サッカーの試合が行われる場合を考えよう。試合はだいたい2時間くらいで終わる。とすると、その間にトイレに行くのは観客の半分くらいだろうか。
 つまり、サッカーの試合が始まってから、トイレに行く女性は収容人数5万人のうちの4分の1、12500人くらい。ハーフタイム中にトイレに行く人は、さらにその半分で、残りは試合終了後に行くと考えよう。となると、結局、15分間のハーフタイムに、トイレに行く女性は6250人。上記と同じ理屈で考えると、15分の間にひとつのトイレがさばける人数は、10人。とすれば、女性用トイレは625個あればいい計算になる。……しかし、ネットなどの書き込みによれば、国立競技場は慢性的なトイレ不足らしく、その点に関しては評判が悪いようだ。おそらく、実際には女性用トイレはもっと少なく、500個以下ではなかろうか。

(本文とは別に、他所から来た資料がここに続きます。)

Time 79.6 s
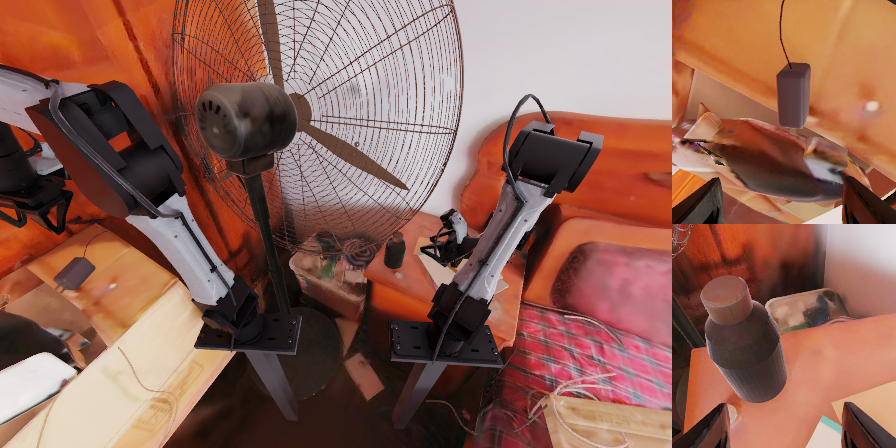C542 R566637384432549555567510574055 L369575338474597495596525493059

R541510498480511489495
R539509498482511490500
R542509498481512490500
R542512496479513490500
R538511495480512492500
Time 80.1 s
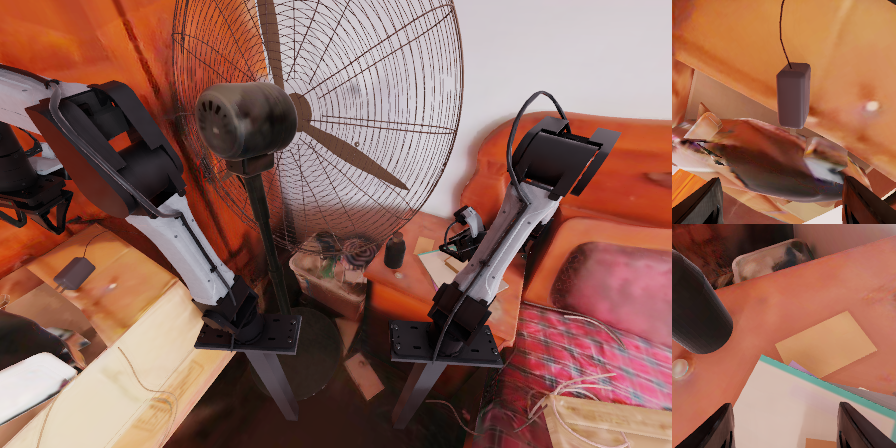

 smapのコンサートの際には数百個単位での仮設トイレの設置が必要だったと思われる。普段、男性用としているトイレを女性用に転用しても、ぜんぜん足りないはずだ。ほかに場所はないので、アリーナ席の後ろ、トラック上に設置されたのだろう。300個くらいだろうか。
 コンサートに行った人のブログなどを見ると、コンサートでメンバーのソロの曲が始まると、その人のファンではない客は、ここぞとばかりに、トイレに走ったそうである。トイレはやっぱり、足りなかったのだろう。

 こんなことを考えていくと、仮設トイレのレンタルという商売は、かなり儲かるんじゃないかという気がしてくる。